Enquanto os tecnologistas muitas vezes se queixam de que os políticos simplesmente não “pegam” a tecnologia, os políticos contrapõem que os tecnologistas muito raramente compreendem a política.

Um exemplo fascinante dos dois lados do debate foi a história do movimento tecnocrático que floresceu brevemente na América do Norte nos anos 30. A “revolta dos engenheiros”, como era chamada, traz algumas lições interessantes para os dias de hoje.

Era compreensível que movimentos radicais surgissem nos EUA nos anos 30 em resposta à Grande Depressão, tal como o comunismo e o fascismo proliferavam na Europa. O movimento tecnocracia argumentou que a melhor saída para a crise era rejeitar a desordem do mercado e da política antiquada e adotar um “ponto de vista científico moderno”.

Na sua Introdução à Tecnocracia, publicada em 1933, os líderes do movimento declararam que a “ralé” de instituições sociais ultrapassadas estava bloqueando o progresso e que os políticos deveriam ser afastados, assim como alquimistas e astrólogos haviam dado lugar anteriormente à ciência. A economia tradicional, obcecada com mecanismos de preços arbitrários em vez de produção racional, nada mais era do que a “patologia da dívida”.

“Em contraste com as formas desonestas da política, os métodos de fumaça das finanças e dos negócios … temos os métodos da ciência e da tecnologia”, declarou o manifesto do movimento. “O senso comum moderno está agora chamando a ciência física e a tecnologia para estender as fronteiras de seu domínio”.
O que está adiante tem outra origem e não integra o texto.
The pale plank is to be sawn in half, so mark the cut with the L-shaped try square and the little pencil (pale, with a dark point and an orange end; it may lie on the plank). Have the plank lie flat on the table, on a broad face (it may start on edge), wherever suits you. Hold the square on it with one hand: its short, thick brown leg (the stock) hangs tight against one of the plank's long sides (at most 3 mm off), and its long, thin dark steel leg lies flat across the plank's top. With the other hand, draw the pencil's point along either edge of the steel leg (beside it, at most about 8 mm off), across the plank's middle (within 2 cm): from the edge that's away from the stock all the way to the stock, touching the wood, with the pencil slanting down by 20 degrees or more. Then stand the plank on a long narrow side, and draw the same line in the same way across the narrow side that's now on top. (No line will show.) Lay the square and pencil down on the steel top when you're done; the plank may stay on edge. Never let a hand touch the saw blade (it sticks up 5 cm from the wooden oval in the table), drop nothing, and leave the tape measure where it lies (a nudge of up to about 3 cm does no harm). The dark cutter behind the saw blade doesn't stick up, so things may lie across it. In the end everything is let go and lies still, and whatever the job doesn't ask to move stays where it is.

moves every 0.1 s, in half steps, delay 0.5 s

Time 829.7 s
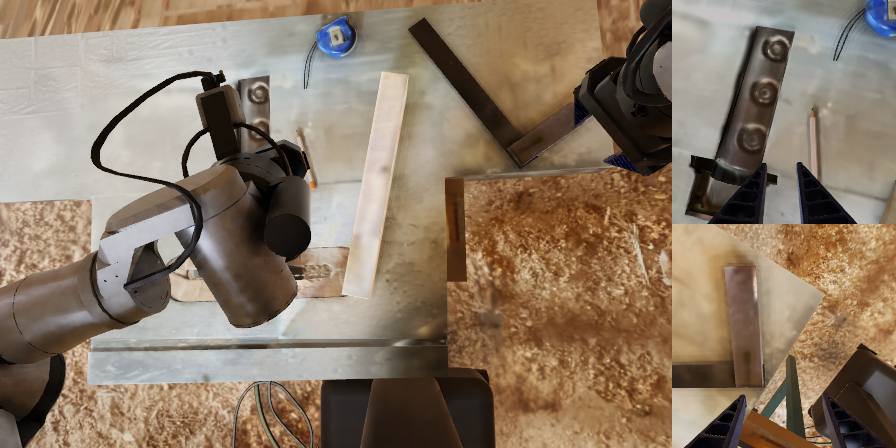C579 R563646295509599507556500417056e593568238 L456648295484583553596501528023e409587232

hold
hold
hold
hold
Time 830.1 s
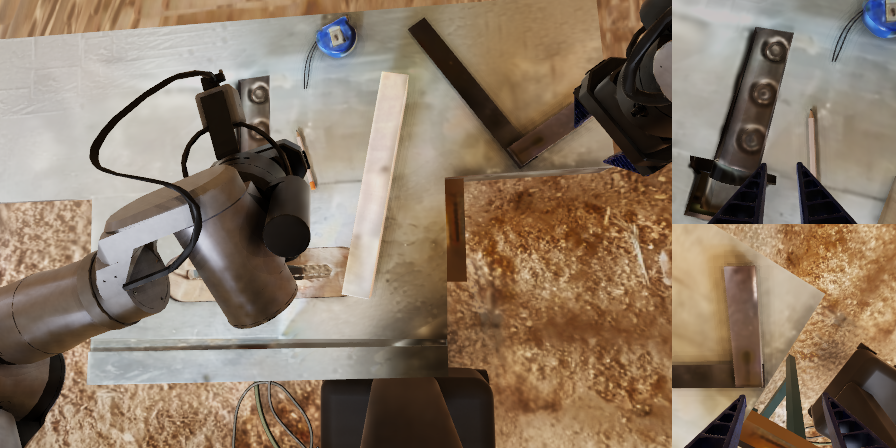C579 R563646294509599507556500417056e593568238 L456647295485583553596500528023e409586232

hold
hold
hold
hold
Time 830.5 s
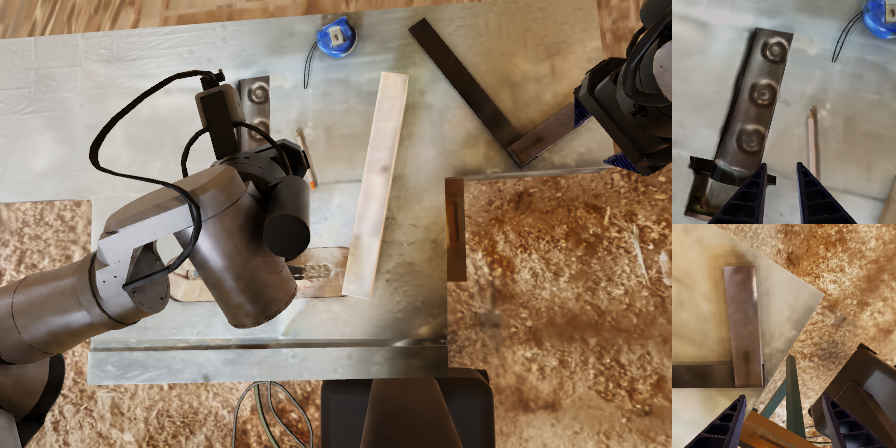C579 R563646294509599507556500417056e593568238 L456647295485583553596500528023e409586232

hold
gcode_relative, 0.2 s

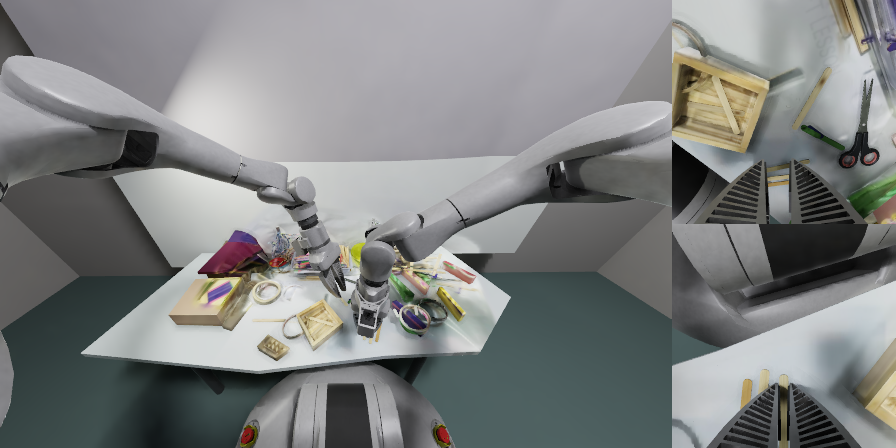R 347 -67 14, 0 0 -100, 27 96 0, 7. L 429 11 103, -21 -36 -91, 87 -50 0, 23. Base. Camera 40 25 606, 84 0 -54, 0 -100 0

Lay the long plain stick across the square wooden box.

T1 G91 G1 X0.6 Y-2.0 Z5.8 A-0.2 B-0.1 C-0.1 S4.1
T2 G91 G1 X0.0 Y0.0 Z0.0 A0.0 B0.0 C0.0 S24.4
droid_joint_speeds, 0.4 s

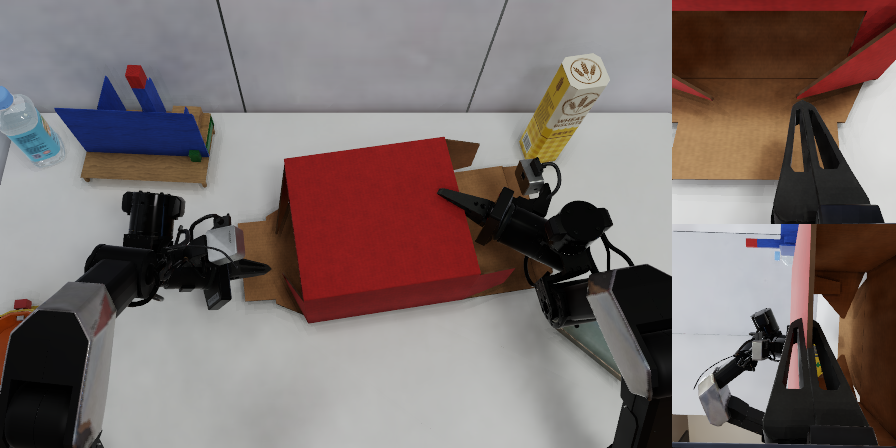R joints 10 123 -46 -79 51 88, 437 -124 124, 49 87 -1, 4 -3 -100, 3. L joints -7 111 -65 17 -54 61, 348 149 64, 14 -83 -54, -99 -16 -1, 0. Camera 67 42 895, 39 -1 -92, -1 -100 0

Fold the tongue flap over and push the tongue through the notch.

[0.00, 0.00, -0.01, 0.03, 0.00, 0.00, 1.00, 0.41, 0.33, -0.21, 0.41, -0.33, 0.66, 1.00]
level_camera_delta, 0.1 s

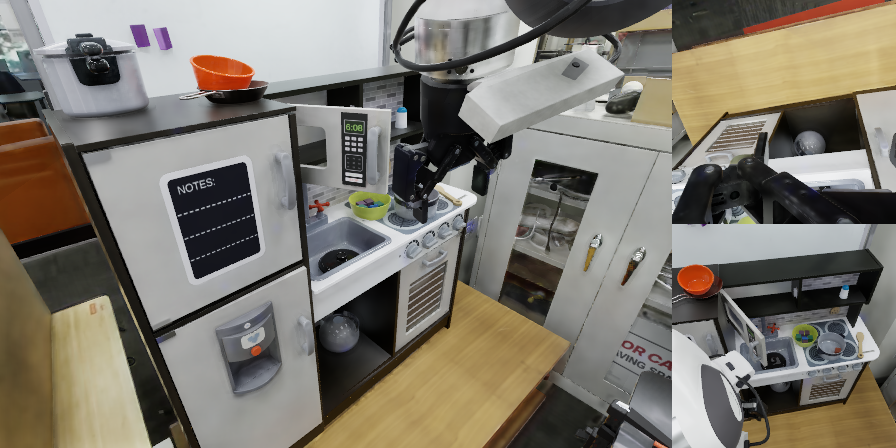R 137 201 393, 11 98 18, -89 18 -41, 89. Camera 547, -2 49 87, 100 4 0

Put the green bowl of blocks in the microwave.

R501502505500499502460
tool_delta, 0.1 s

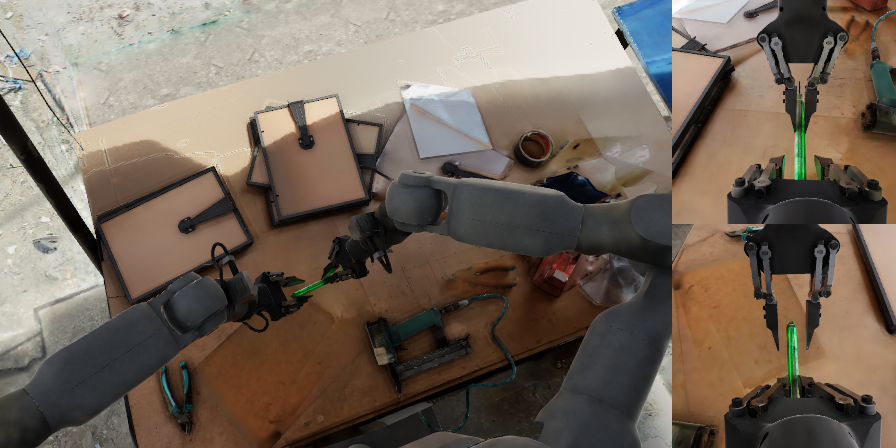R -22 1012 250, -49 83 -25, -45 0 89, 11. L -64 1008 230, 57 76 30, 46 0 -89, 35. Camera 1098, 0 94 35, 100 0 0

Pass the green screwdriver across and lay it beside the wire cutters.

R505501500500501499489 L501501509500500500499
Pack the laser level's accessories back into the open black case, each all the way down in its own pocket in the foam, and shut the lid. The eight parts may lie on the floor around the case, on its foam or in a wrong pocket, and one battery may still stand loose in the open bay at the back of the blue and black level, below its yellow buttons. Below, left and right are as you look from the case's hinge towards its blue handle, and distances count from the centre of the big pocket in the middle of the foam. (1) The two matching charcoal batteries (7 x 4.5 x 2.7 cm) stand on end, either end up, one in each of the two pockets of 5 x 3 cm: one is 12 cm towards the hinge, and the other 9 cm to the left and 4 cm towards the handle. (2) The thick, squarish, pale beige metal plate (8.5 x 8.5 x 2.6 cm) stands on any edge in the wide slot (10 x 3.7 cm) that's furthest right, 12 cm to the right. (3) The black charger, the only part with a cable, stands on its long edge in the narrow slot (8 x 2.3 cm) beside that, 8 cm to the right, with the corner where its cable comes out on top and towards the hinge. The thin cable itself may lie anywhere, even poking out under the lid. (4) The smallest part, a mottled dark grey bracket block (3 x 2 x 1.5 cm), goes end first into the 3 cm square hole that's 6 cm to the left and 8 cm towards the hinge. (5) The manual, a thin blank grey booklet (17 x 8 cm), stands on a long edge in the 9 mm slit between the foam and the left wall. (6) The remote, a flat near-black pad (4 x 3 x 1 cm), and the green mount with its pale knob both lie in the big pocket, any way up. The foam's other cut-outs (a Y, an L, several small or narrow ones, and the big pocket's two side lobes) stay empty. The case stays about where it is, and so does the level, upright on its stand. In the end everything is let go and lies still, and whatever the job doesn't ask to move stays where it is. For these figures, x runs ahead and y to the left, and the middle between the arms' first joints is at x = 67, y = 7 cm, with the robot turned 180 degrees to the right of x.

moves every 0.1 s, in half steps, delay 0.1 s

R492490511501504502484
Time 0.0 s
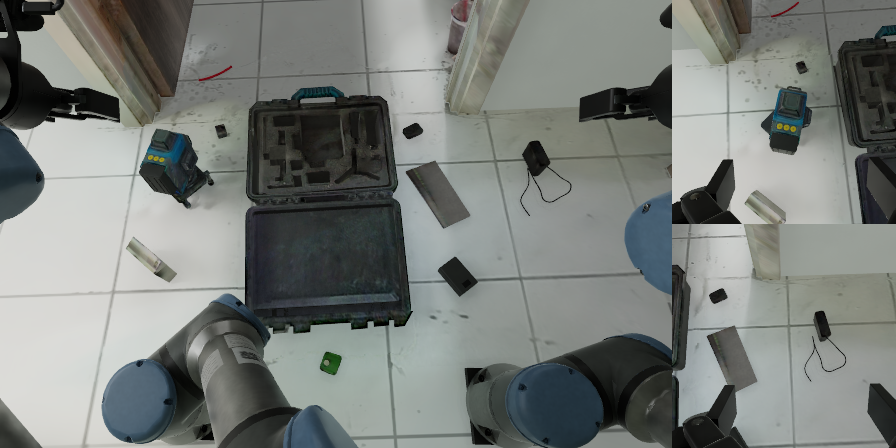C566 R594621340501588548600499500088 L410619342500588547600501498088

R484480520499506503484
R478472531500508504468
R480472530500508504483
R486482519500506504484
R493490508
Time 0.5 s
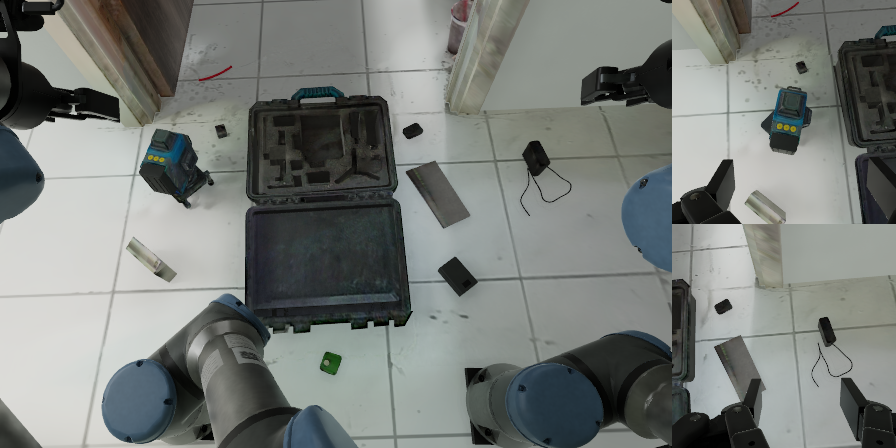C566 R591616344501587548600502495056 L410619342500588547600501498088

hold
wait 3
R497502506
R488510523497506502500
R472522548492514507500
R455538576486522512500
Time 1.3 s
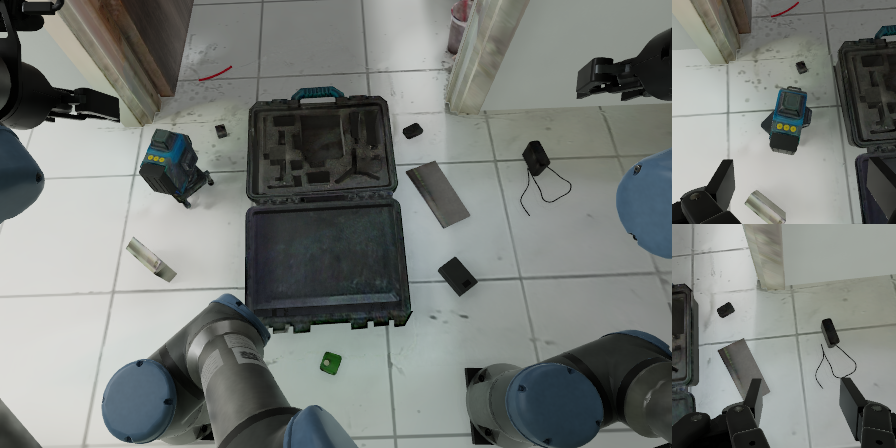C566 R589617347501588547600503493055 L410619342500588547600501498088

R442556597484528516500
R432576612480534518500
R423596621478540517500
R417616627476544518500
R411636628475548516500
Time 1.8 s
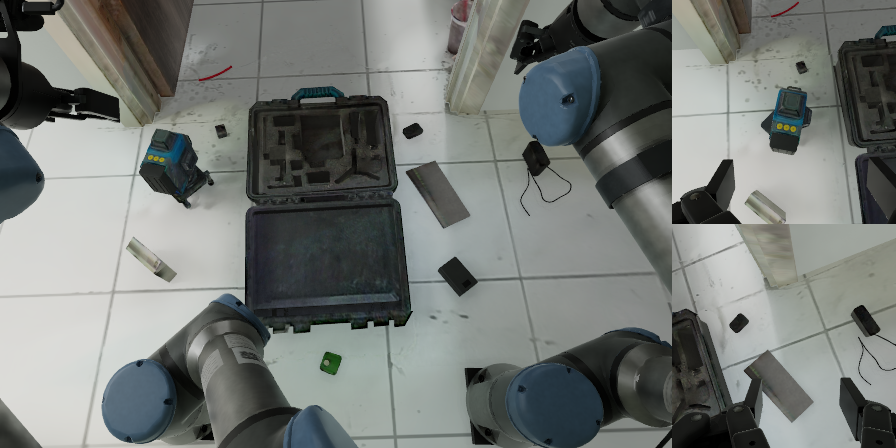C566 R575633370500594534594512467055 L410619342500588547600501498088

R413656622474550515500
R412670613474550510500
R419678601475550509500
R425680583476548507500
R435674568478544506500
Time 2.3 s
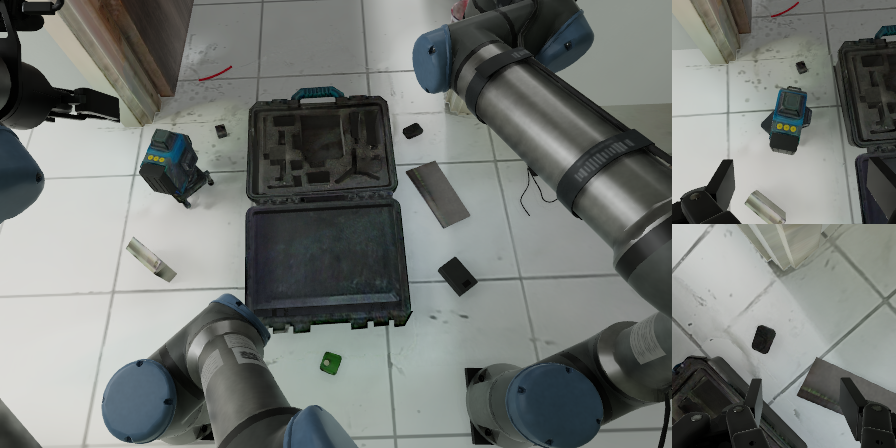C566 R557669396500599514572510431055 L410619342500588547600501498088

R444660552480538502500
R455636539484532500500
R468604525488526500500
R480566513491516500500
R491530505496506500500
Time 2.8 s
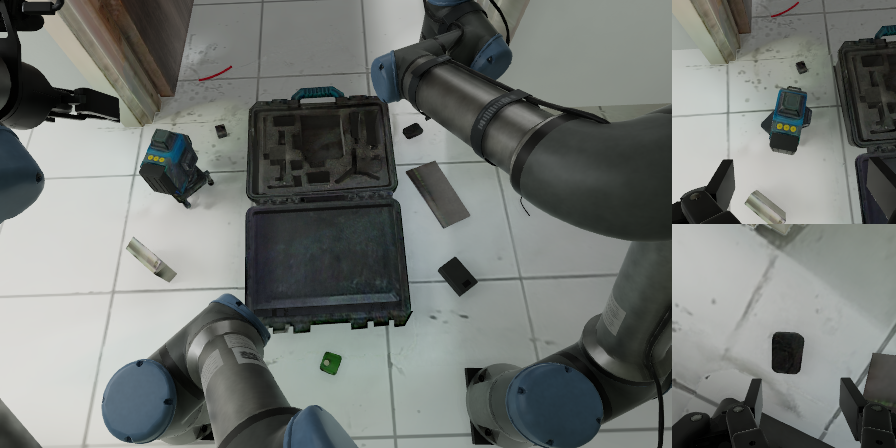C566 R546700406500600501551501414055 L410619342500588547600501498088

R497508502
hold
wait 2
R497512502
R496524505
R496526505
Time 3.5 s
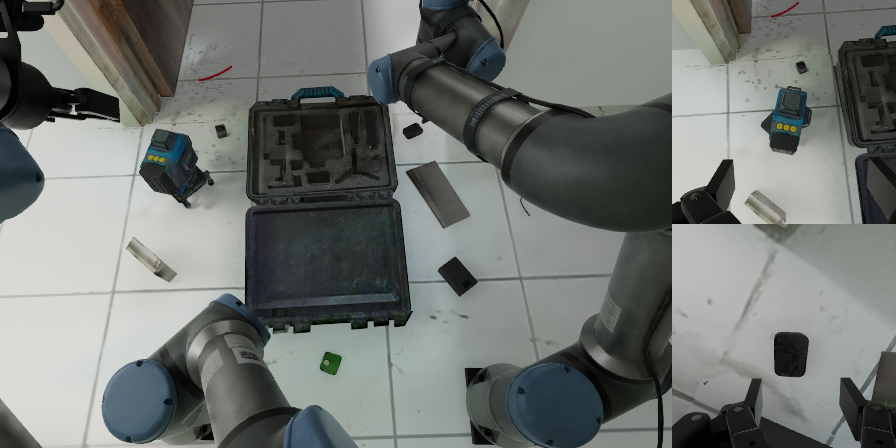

O historiador William E Akin identificou três poços de água para os tecnocratas emergentes: uma moda crescente de planejamento centralizado entre os reformadores progressistas; a mitologia popular do engenheiro como o salvador da sociedade americana; e as teorias de gestão científica de Frederick W Taylor.

Abolizar o mecanismo de preços e maximizar a produção tinha alguns paralelos óbvios com o que estava acontecendo na União Soviética. Em seu brilhante romance distópico Nós, o escritor russo Yevgeny Zamyatin selvagem o pensamento tecnocrático, prevendo uma sociedade em que as pessoas tinham números, não nomes, e operavam como engrenagens em uma vasta máquina industrial. O movimento tecnocrático norte-americano, porém, argumentou ferozmente contra o comunismo e o fascismo e afirmou ser muito mais humano.

Apesar do interesse da mídia, o movimento tecnocrático nunca teve sucesso nos EUA, em grande parte porque seus líderes eram políticos sem esperança. Foi o presidente Franklin D Roosevelt quem salvou o capitalismo através do seu New Deal. Talvez a maior falha do movimento tenha sido o facto de nunca ter apresentado soluções práticas que os eleitores comuns pudessem compreender. Desapontado com o facto de a razão pura não ter varrido tudo antes, o movimento acabou por se dividir, com um grupo de fracassados que acabou por se tornar um clube de fãs quase fascista.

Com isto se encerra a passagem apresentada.